Mathematically, players are not supposed to win in gambling over time. Likewise, casinos know that individuals are likely to intervene and reduce their odds of success, instead of the other way around.

The casino takes virtually no risk in the games themselves over time. In almost all cases, in the long run, the house will always win. The games, the odds and the payoffs are all carefully designed to ensure this outcome.

House Advantages:

Baccarat: 1.17 percent on bank bets, 1.36 percent on player bets

Blackjack: 0.5 to 5.9 percent for most games

Craps: 1.4 to almost 17 percent, depending on the bet

Keno: 20 to 35 percent

Roulette (with double zeros): 5.26 to 7.89 percent, depending on the bet

Slots: 2 to 25 percent (average 4-14 percent)

Video Poker: 0.2 to 12 percent (average 4 to 8 percent)

Wheel of Fortune: 11 to 24 percent

(Source: USA Today, Vegas gambling guide: Understanding the odds - Bob Sehlinger, Unofficial Guide to Las Vegas | Published on April 8, 2014)

As long as the house has a marginal advantage, it will win over time with volume. A larger advantage simply decreases the time necessary to ensure its profit.
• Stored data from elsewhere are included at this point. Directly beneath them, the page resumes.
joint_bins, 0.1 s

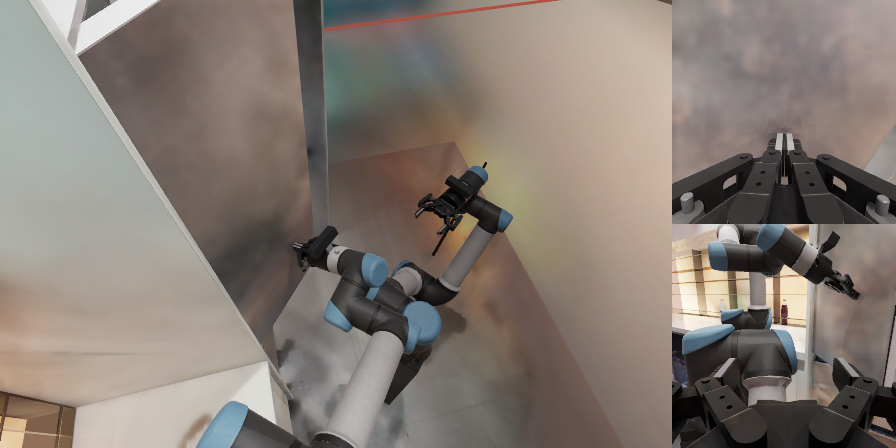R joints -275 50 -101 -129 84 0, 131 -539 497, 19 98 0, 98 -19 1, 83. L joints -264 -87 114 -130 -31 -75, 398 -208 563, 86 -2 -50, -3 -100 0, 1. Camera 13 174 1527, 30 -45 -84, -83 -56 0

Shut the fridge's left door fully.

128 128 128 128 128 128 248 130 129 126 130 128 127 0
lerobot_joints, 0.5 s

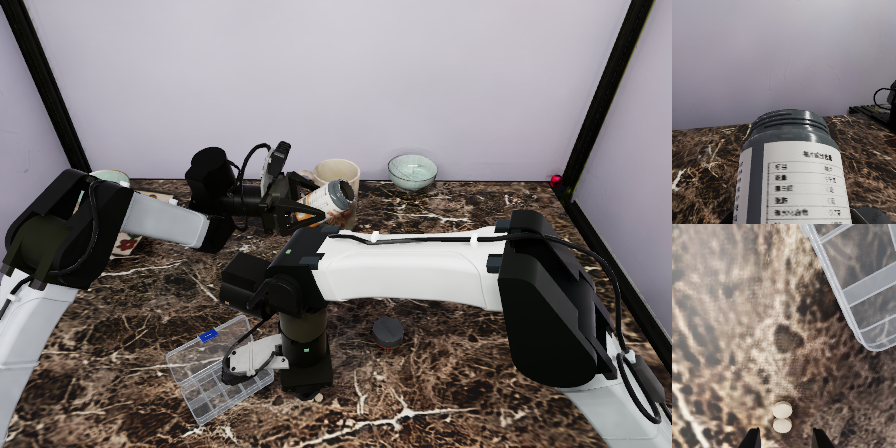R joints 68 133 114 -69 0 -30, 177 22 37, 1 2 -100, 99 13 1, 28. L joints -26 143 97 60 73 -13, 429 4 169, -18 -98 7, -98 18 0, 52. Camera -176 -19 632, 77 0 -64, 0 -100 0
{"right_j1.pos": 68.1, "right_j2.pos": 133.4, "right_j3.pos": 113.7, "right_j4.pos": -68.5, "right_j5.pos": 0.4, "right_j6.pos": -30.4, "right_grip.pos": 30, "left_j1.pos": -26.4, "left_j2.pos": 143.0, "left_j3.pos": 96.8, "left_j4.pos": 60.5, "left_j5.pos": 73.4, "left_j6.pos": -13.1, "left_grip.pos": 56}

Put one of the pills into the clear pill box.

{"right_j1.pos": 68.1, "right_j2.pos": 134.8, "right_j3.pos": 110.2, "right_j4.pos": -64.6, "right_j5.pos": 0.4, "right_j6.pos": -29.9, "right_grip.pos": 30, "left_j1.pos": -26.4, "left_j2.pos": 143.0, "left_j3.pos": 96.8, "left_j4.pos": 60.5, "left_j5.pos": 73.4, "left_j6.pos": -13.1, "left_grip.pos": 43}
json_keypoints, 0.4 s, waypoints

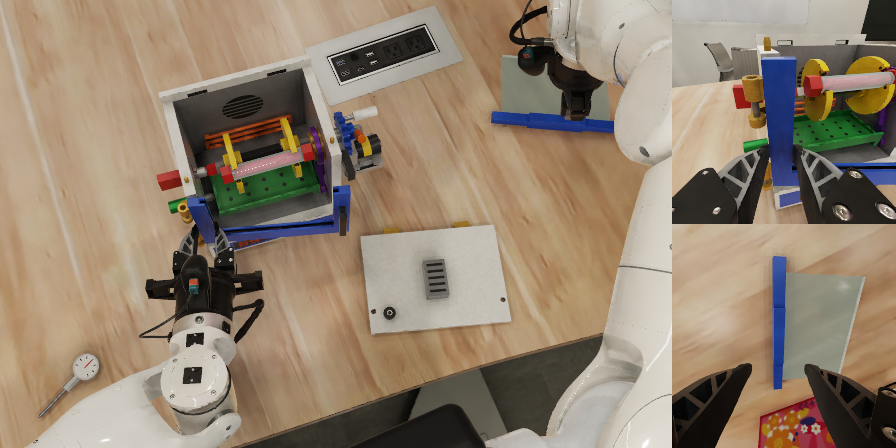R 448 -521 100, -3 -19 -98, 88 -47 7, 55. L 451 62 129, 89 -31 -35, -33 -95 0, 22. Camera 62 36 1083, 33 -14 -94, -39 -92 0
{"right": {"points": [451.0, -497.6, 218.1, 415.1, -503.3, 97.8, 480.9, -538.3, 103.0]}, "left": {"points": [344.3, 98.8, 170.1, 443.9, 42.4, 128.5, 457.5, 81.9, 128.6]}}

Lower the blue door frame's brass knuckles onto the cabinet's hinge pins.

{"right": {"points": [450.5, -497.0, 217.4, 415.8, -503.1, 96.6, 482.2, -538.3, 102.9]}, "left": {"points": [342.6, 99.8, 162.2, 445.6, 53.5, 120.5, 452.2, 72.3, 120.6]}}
The more each player plays, the closer the odds will get to those listed above. Obviously, some players will marginally beat the odds; however, that is a risky bet.

On the other hand, according to research by J.P. Morgan, the long-term odds of success in investing are in the investor’s favor. Looking at periods from 1950 to 2014, there were zero five- or even 10-year rolling periods where a balanced portfolio of indexes lost money. This only makes sense. The world economy grows over time, interest and dividends are created, and inflation should be expected.

In investing, the odds are in the investor’s favor if they stay disciplined in a quality global allocation over time and are typically reduced by investor intervention. Investors often sell losers and buy winners. Disciplined rebalancing adds value by doing exactly the opposite.

Investors win by staying disciplined and understanding that the stock market isn't supposed to go up every day and compound at rates that exceed global growth and dividends, which would be mathematically unsustainable over time. That would be akin to eating 8,000 calories a day and burning 3,000 and expecting not to gain weight.